Opinión
El ruido y la Luna

Todavía en pijama, y sintiéndome un poco débil porque acaban de extraerme la vesícula, un órgano menor que hacía que mi cuerpo desafinase, le pregunto a mi madre qué es eso de la Luna y la Tierra.

Desde la cocina, llegan algunos ruidos que, aun siendo tímidos, me despiertan del letargo. No me molestan, al contrario, me sanan. Escucho cómo se abre la puerta de un armario, y temo por los táperes que siempre están a punto de caer; oigo el sonido de una taza chocando contra otra y el zumbido del microondas, que es nuevo y está muy blanco, pero hace el mismo ruido de insecto amenazante que el primero que pusieron mis padres en la casa familiar cuando yo tenía 13 años.

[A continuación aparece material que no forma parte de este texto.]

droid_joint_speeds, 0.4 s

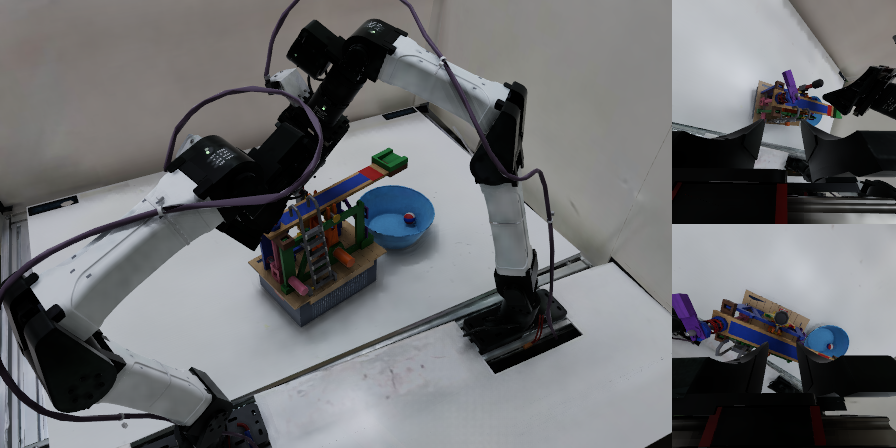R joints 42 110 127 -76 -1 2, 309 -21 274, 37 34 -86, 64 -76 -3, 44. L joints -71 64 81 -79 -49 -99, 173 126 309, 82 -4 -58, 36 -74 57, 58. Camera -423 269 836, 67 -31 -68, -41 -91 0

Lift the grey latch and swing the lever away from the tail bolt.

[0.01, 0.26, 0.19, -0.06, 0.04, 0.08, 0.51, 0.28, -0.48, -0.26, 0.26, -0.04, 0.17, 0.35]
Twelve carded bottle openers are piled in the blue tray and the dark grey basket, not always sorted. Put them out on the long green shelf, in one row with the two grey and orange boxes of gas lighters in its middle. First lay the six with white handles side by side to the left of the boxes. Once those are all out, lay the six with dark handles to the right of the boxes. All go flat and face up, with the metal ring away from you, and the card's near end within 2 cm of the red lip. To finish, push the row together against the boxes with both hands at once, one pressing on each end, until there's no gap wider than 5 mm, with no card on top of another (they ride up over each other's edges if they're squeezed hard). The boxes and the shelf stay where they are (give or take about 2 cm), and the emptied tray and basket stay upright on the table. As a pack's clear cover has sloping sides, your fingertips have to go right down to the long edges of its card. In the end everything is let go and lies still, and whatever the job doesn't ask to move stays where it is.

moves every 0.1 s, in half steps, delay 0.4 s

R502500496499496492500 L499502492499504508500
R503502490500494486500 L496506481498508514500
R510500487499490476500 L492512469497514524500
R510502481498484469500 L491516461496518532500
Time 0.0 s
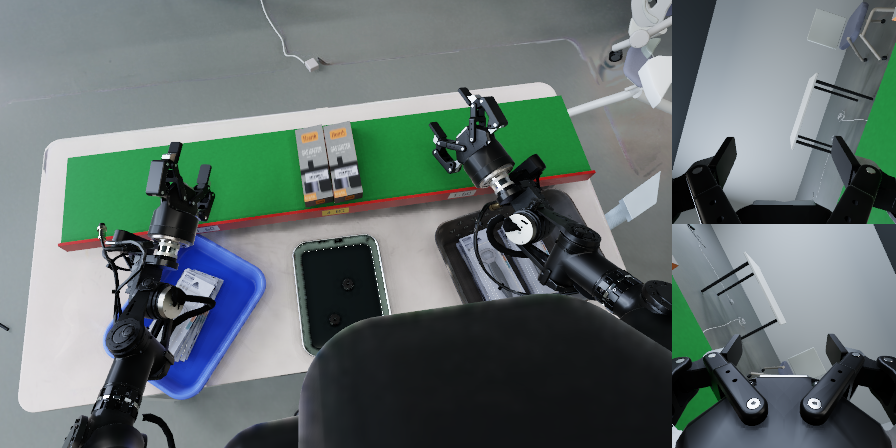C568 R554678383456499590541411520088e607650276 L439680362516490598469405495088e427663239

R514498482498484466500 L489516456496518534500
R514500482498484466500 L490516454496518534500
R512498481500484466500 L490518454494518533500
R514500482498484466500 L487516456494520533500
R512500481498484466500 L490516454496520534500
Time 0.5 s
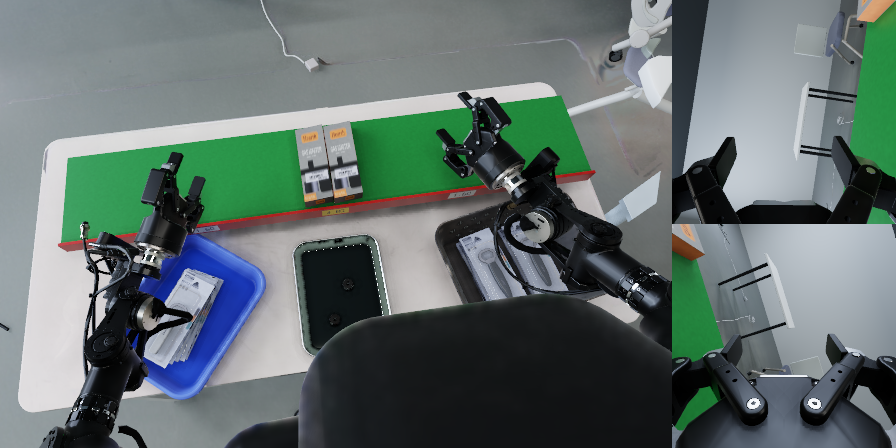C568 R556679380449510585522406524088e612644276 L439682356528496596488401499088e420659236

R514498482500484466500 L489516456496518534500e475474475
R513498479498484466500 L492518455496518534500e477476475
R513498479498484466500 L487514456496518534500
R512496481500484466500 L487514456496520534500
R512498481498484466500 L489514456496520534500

Me imagino la cocina de mi piso de alquiler limpia y recogida, los azulejos del suelo relucientes y el cubo de la basura casi vacío porque anoche sacamos una bolsa de desperdicio cargada hasta los topes y no ha dado tiempo a generar más. El pasillo también está barrido y el comedor despejado, pero yo sigo en la cama, medio dormida, escuchándola moverse de un lado a otro, como los gatos cuando anochece.

Oigo sus pasos cortos, los pomos que chirrían y que necesitan tres en uno o la acción certera de algún manitas, y el quejido de las bisagras de unas puertas que tienen casi veinte años, pero que no me disgustan y no quiero cambiar porque hacen juego con el color de la madera del suelo, que es oscuro y poco visto en los pisos de alquiler de Madrid. Me gusta mi casa pequeña, que no es mía, por supuesto, y me gusta oír cómo ella descubre mi orden y mi desorden al hacerse el desayuno en una cocina ajena. Pero sé que lo va a encontrar todo. No me cabe la menor duda. Al fin y al cabo, es mi madre.

Me laten las heridas de la barriga y las observo bajo las sábanas. Está todo en su sitio. Hasta mi cama llega el olor del café recién hecho y espero que mi madre me guarde un poco o que, un rato más tarde, hagamos juntas otra cafetera y la repartamos. Le propongo usar la italiana que es más grande, pero ella prefiere la más pequeña, aunque tengamos que encender la vitrocerámica cuatro o cinco veces cada día. El café nos pone en órbita. Mi madre es la Luna y yo soy la Tierra. O al menos así lo veo yo, después de leer una conversación en el grupo de la familia en la que mi hermano cuenta que necesita que los días sean más largos y mi madre le responde que, “con el tiempo, a medida que la Luna se aleje, el día será más largo y así sus deseos se cumplirán”.

Todavía en pijama, y sintiéndome un poco débil porque acaban de extraerme la vesícula, un órgano menor que hacía que mi cuerpo desafinase, le pregunto a mi madre qué es eso de la Luna y la Tierra. “Antes, la Tierra giraba el doble de rápido, doce horas por día o incluso cinco. Al aparecer la Luna, el día empezó a alargarse”. Me quedo boquiabierta, con el sabor del café todavía impregnándome los labios. “¿Y por qué?”, mando un audio al grupo sin entender nada. “Por la dinámica inicial del Sistema Solar”, responde mi hermano.

Pensativa, termino el café, que está fuerte y cargado, y observo a mi madre, que sigue colocando vasos en su sitio y plegando bolsas del súper en forma de triángulo equilátero. Con ella, el mundo se frena y los ruidos de los vasos entrechocando y del lío de bolsas se vuelven armoniosos y poco importan el exterior, el desánimo o la angustia.

Si yo soy la Tierra, ella es la Luna.